Meu primeiro desfile foi em 1996, no Phytoervas Fashion, depois passei para a Semana de Moda e, finalmente, em 2001, passei a ingressar o São Paulo Fashion Week, quando ele deixou de ser o Morumbi Fashion e passou a se chamar São Paulo Fashion Week. Desde o início, o feito à mão sempre ocupou um lugar de importância nos meus desfiles. Independente de estar na moda ou não, sempre insisti na importância da construção de uma vocação para o produto brasileiro pelo viés do feito à mão. Então sempre existiu um respeito da crítica em torno disso, e as pessoas sempre esperam essa minha relação – “Que projeto ele está desenvolvendo agora? Qual vai ser o resultado?”, é o que as pessoas me perguntam antes de qualquer coisa. No início, taxaram o meu trabalho de moda “regionalista”, “teatral”, “caricata”, “brasileirinha”, de forma extremamente pejorativa. E, de repente, o Brasil entrou na moda. Aí eu vi grandes marcas de produção industrial tentando fazer aquilo que eu sempre tinha feito. Hoje, vivo uma situação muito confortável, mas, para mim, falar do Brasil não é algo que esteja na moda. Eu espero que não entre. Toda vez que o Brasil entra na moda, eu falo: “Tomara que saia logo”. Porque tudo o que entra, sai. Romper essas barreiras intransponíveis entre o design e o artesanato é uma necessidade urgente da cultura brasileira. Não é só para agora.
Na busca pelos ícones culturais do Brasil, muitas vezes o que se vê é a representação daquilo que é mais óbvio, como a bandeira, o mapa, as cores verde e amarelo...
As araras, tem muita arara.
Exatamente. Como fugir disso e captar o “espírito do lugar”? O que pode ser aproveitado na construção de uma moda local?

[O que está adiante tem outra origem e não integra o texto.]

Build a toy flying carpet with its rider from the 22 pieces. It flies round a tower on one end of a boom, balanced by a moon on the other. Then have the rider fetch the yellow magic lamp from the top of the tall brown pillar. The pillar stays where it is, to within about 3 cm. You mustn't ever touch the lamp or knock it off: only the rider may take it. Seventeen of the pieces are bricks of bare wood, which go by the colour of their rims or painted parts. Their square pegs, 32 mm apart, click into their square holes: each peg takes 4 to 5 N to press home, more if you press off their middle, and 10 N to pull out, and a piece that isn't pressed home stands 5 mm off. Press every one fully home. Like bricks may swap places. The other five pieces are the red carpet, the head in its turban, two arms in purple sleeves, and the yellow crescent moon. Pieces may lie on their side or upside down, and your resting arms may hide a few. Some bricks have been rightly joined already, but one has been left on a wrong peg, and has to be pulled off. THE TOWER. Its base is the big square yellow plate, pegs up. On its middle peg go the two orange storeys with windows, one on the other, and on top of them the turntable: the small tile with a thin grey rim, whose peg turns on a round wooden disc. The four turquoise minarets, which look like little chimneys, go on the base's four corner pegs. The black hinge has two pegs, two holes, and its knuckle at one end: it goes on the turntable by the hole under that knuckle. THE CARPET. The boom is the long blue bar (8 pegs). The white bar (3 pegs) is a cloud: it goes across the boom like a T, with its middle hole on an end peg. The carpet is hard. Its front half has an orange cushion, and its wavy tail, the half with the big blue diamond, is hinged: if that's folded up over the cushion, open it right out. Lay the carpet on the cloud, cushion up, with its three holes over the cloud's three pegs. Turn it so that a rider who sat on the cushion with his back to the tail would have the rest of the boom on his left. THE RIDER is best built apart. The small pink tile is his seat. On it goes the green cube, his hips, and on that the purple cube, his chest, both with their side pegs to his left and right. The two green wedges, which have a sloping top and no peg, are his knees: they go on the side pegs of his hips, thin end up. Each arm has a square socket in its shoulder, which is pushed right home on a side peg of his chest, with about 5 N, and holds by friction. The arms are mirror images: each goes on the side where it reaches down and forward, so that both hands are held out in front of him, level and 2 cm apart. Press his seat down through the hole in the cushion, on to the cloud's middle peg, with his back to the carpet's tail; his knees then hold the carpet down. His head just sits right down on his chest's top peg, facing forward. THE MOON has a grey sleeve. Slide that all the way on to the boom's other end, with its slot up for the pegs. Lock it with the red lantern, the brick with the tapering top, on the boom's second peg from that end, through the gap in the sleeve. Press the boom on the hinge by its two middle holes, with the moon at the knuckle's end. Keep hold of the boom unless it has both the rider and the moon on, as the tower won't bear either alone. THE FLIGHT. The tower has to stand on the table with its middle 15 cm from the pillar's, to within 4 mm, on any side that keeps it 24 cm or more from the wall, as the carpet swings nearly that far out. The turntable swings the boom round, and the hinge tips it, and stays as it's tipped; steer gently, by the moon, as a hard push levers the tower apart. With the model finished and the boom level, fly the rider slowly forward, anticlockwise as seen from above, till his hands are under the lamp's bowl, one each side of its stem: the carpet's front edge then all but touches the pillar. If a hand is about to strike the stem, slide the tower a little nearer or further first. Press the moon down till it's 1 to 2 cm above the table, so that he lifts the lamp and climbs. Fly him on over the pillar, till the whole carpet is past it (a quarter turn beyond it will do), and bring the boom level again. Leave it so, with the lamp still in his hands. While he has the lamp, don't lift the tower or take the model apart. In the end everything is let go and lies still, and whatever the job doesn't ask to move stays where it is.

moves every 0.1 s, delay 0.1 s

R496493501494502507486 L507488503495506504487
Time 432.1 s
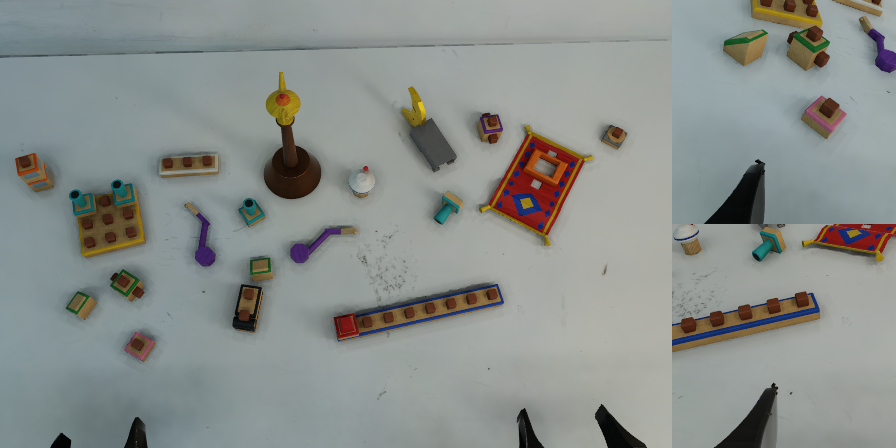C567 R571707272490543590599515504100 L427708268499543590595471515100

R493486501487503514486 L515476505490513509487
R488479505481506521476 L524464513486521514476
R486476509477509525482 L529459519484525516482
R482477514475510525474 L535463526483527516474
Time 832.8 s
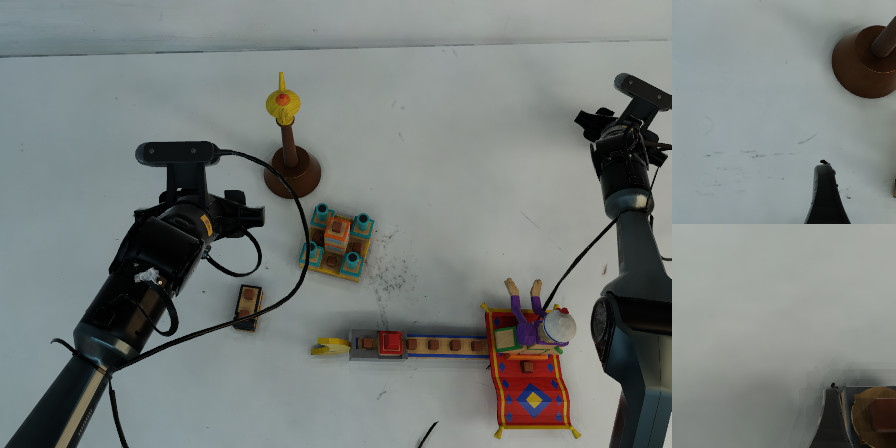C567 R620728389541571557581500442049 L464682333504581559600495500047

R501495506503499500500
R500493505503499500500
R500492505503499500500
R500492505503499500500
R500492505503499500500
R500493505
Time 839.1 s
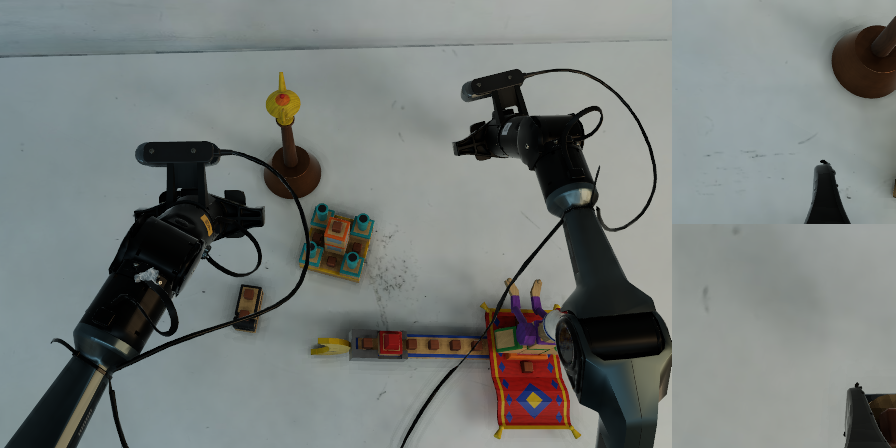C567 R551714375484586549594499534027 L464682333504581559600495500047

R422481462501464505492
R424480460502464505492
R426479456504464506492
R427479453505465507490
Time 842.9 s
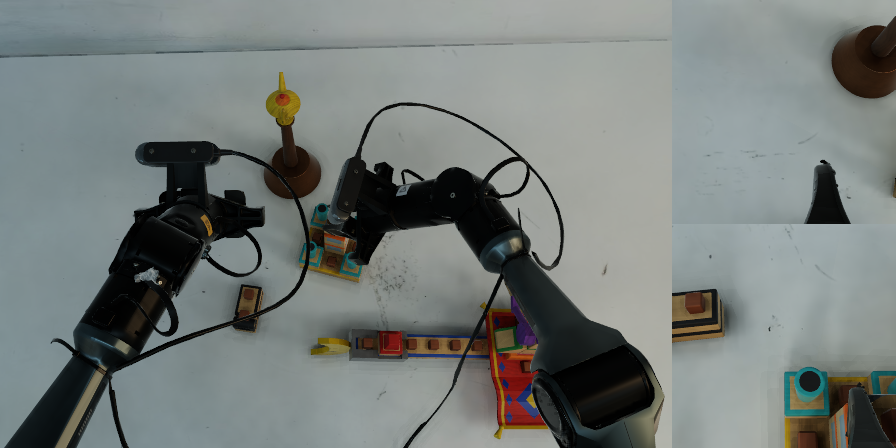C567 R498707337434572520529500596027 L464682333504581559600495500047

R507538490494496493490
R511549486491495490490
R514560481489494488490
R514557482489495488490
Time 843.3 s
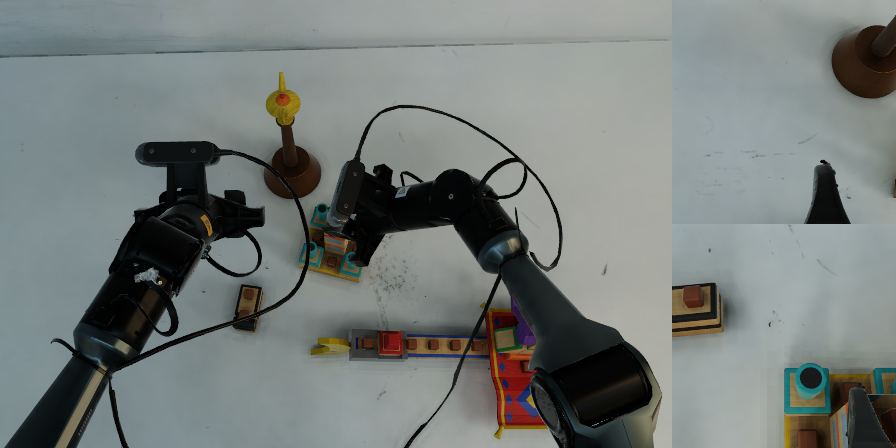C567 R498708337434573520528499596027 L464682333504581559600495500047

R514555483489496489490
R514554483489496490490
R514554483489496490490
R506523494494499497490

Se você olhar as minhas coleções – eu completei a trigésima este ano –, vai ver que eu falei da Pina Bausch – a coreógrafa alemã foi o grande objeto de pesquisa –, vai ver minha versão da Disneylândia, que era a América Latina, vai ver Louise Bourgeois, vai ver Rute e Salomão, uma coleção que fala de um judeu ortodoxo e uma cristã-nova, a China etc. Eu trabalho temas e pesquiso lugares ou situações que me emocionam de alguma forma, mas sob a minha ótica de brasileiro, trabalhando com o meu playground, aquilo que, para mim, é muito caro para a nossa cultura. Quando eu pego um desses temas, a obra de Pina Bausch, por exemplo, e desenvolvo com as minhas artesãs, é até uma forma de trazer essa informação para elas. O que é nosso? O que é nosso e nenhum outro país têm? O nosso humor é uma coisa; nossa relação com a tragédia e a comédia também; nossa relação com a paixão é muito própria, totalmente diferente de um argentino ou de um francês. Quando você faz essa leitura nas entrelinhas dessas situações, você começa a entender cada povo, a diferença sutil de cada um deles. É sutil, mas drástica. Tem essa iconografia fácil, para o mundo entender – o Cristo Redentor, o Pão de Açúcar, a arara, o carnaval –, mas a gente sabe que o Brasil é mais do que isso. Eu adoro pensar por outro lado, por um caminho menos óbvio, e entender a essência. O que me faz diferente de outro povo? Minha referência cultural. Então preciso entender melhor essa referência.